If you are loading data with an enabled inferencing, then a temporary file will be created to compute the delta in entailments. The temporary file could grow extremely in case of loading a large data set. It may cause "no space left on device" error and, as a consequence, the data loading process will be interrupted. To avoid such a situation, it is strongly recommended to specify the DataLoader.Options.CLOSURE property as ClosureEnum.None in the properties file:

com.bigdata.rdf.store.DataLoader.closure=None

You may need to specify Java heap size to match data size. In most cases 6G will be enough (add java parameter: -Xmx6g). Also beware of setting more than 8G heap due to garbage collector pressure.

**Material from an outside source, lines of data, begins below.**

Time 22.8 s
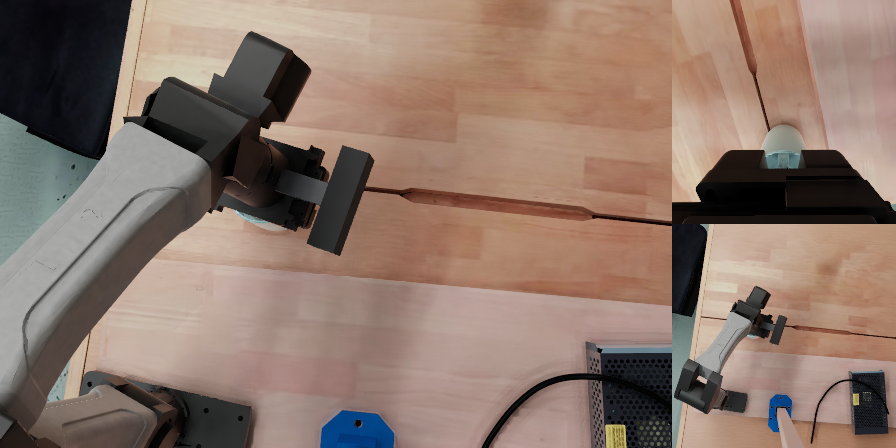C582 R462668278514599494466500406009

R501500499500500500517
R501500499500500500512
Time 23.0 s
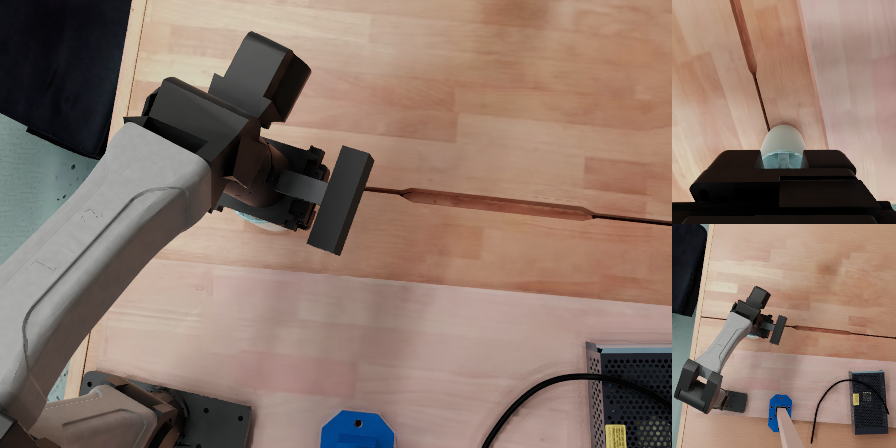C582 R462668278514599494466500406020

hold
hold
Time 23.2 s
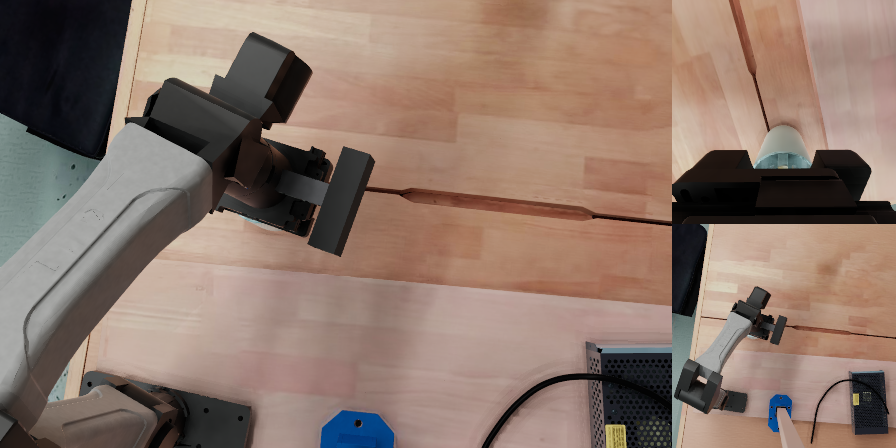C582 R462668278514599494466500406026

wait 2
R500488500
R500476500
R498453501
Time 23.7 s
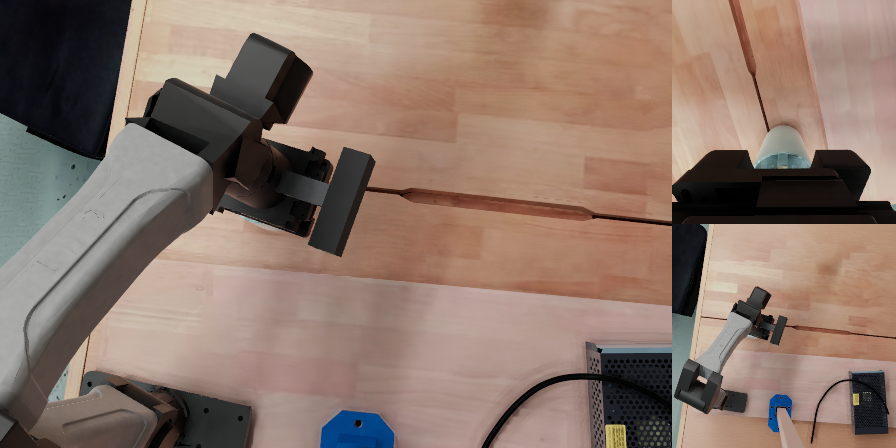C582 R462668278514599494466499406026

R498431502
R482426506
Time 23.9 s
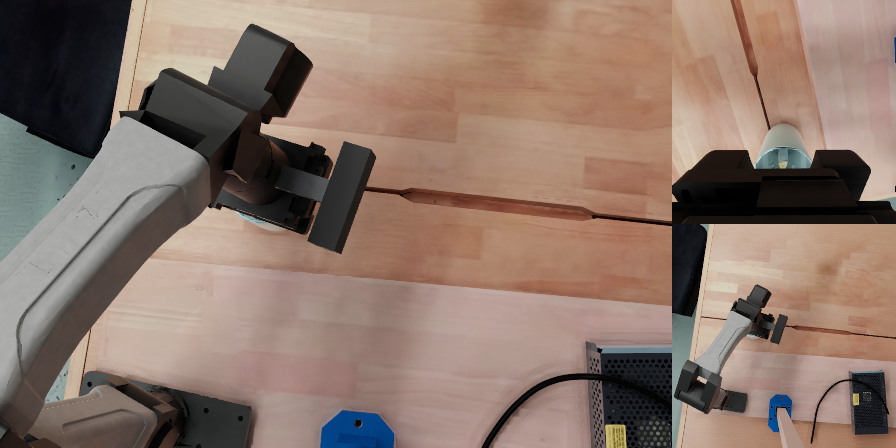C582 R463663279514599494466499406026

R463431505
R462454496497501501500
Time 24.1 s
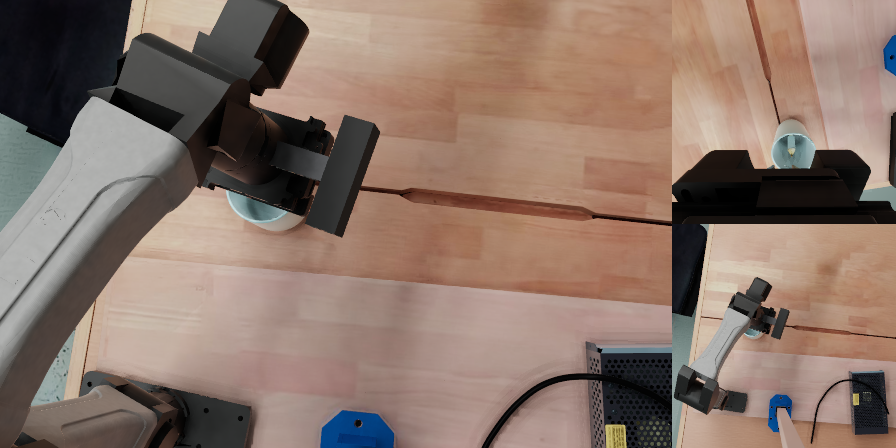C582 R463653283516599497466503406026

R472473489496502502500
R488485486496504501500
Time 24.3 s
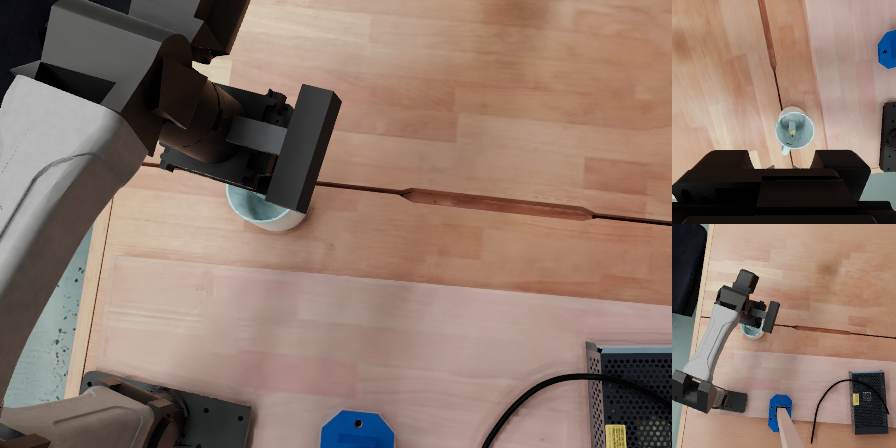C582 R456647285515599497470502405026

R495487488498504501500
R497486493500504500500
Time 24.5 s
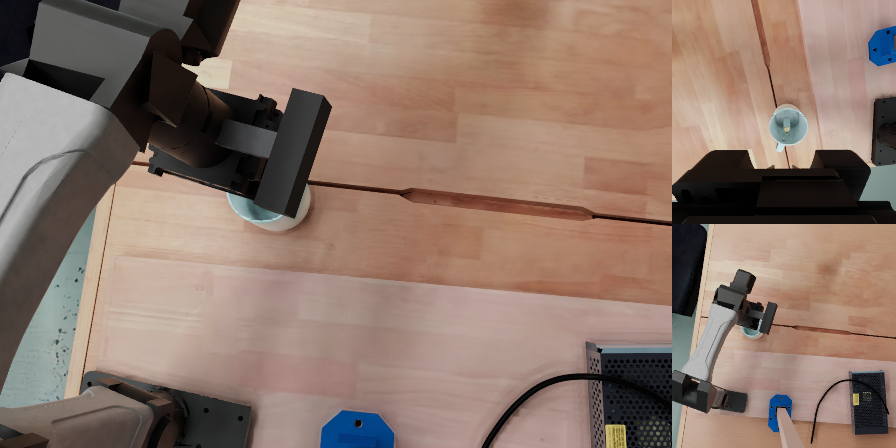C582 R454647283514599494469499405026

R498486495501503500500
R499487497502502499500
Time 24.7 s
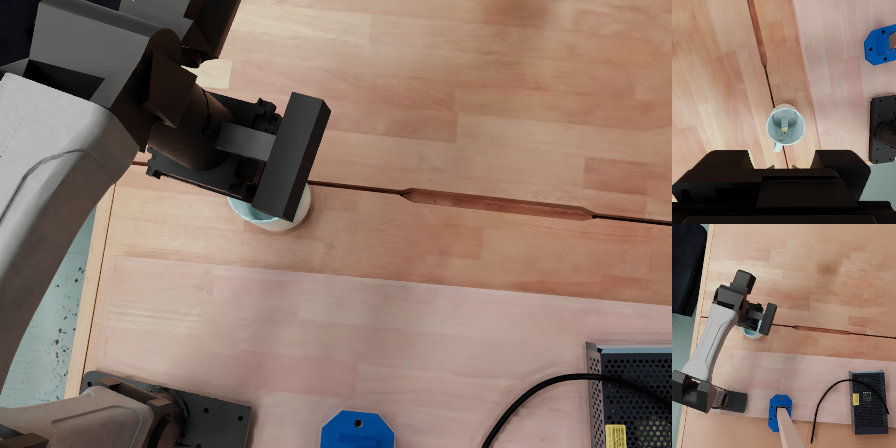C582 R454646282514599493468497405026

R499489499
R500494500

Then load the data using the DataLoader and pass it the -closure option:

java -Xmx6g -cp *:*.jar com.bigdata.rdf.store.DataLoader -closure /opt/data/upload/journal.properties /opt/data/upload/

The DataLoader will not do incremental truth maintenance during the load. Once the load is complete it will compute all entailments. This will be the "database-at-once" closure and will not use a temporary store to compute the delta in entailments. Thus the temporary store will not "eat your disk".

context not bound Exception

If you see an error like

ERROR: SPORelation.java:2303: java.util.concurrent.ExecutionException: java.lang.IllegalArgumentException: context not bound: < TermId(4U), TermId(18484U), TermId(18667L) : Explicit >
java.util.concurrent.ExecutionException: java.lang.IllegalArgumentException: context not bound: < TermId(4U), TermId(18484U), TermId(18667L) : Explicit >
	at java.util.concurrent.FutureTask.report(FutureTask.java:122)
	at java.util.concurrent.FutureTask.get(FutureTask.java:192)
	at com.bigdata.rdf.spo.SPORelation.logFuture(SPORelation.java:2298)

then you need to specify the default graph. See REST_API#Context_Not_Bound_Error_.28Quads_mode_without_defaultGraph.29.